Wednesday, July 12, 2006

The American disease

We have a terminal one, according to this man:
"Americans have a severe disease — worse than AIDS. It's called the winner's complex," he said. "You want an American style-democracy here. That will not work."
It's too bad Mr. Gorbachev is still a sore loser, but seeing the East Germans knocking down the wall with pick axes had to leave a mark.

But his remarks almost suggest he's looking at fifteen years without a successful democracy as some kind of macabre vindication. Perhaps Russia is finally coming around to his vision of democracy--just like the old days without the gulags? Hard to say.

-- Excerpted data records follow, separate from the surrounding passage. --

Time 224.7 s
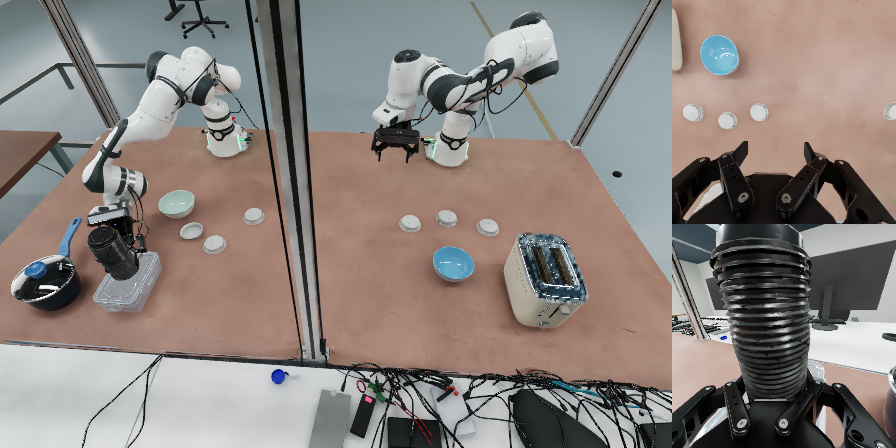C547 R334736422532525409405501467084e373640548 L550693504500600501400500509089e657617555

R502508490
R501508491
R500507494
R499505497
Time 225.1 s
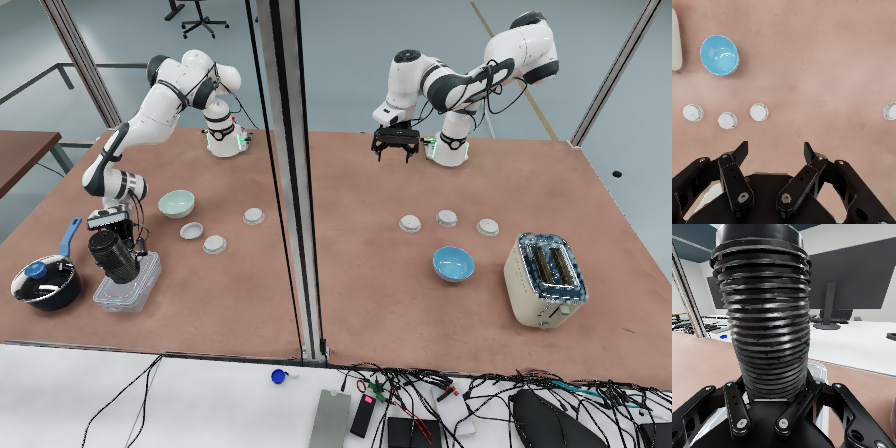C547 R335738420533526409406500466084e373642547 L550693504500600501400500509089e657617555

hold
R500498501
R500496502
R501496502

But this is hardly rocket science. Societies either live free and govern themselves or they don't. Russia is slipping closer to an autocracy every day and everyone knows it, including the Russian masses.

So explains the uptick in rhetoric as the G8 Summit approaches. Today Putin took a shot at Cheney by mentioning his hunting mishap, this in retaliation for the Veep's recent quip that Putin was using his energy resources as "tools of intimidation or blackmail", among other things. Surely this made Putin a few new fans within the American left.

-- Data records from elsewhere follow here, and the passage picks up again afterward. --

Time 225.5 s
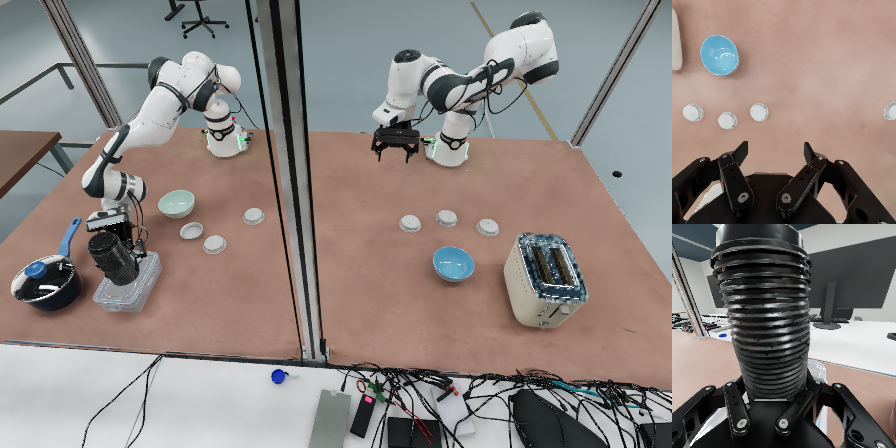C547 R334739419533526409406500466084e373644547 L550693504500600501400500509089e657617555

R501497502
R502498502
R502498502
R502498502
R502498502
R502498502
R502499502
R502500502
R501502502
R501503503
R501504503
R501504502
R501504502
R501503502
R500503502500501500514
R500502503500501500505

But were Cheney's comments really off the mark, or did they just hit a nerve? Perhaps Russia is afraid our Iraq operation will eventually expose some things they'd rather not. Perhaps it's just national insecurity in an increasingly lawless world, or perhaps the tiger never really changed its stripes.

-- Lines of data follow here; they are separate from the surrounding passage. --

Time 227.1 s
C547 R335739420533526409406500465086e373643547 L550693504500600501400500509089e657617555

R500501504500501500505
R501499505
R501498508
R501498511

Gorbachev certainly won't tell us, but that's ok with the MSM, who largely continue to live in a bubble regarding the man, evidenced by this comment:
Mikhail Gorbachev is generally regarded as the man who broke down the "iron curtain" that separated the communist world from the West and thawed the Cold War between the United States and the Soviet Union.
As if Gorby would have done his reform thing had Hubert Humphrey been president. But his remark, "Please don't put even more obstacles in our way. Do you really think you are smarter than we are?", was rather telling. It suggests our real disease might be one of naivete rather than arrogance.